Mapillary has launched a traffic sign recognition dataset designed to help autonomous vehicles understand road signage.

Holding 100,000 labelled pictures from all over the world, images in this dataset are claimed to have cover diverse traffic sign classes in a number of countries and have high variability. This includes weather conditions, times of day when the images have been taken, to camera sensors and viewpoints.

One of the biggest concerns surrounding driverless vehicles is teaching them to see and understand traffic signs. Mapillary’s dataset has been designed to aid this.

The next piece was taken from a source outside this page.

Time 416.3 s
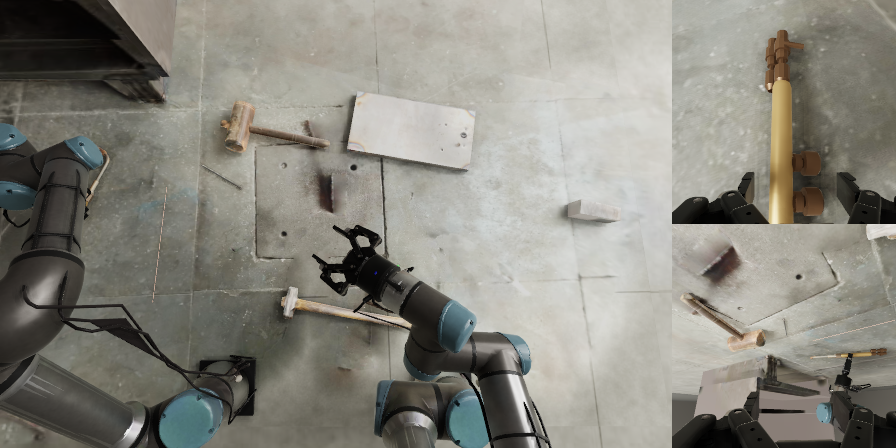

Mapillary automotive vice-president Emil Dautovic said: “Carmakers typically go out and get their own data to train their algorithms, but that means that they have low levels of variability in their training data.

“When it comes to teaching cars to see, more diverse input data means better results. There hasn’t been anything like the Mapillary Traffic Sign Dataset available on the market before, and that’s why we built it.”

Mapillary has launched this diverse and large dataset that can be licensed by anyone to train their own traffic sign recognition systems.

Creation of such large dataset has become possible due to Mapillary’s collaborative approach of gathering images from people and companies worldwide. Mapillary has selected 100,000 images for the dataset out of the 570 million images uploaded by individuals and organisations.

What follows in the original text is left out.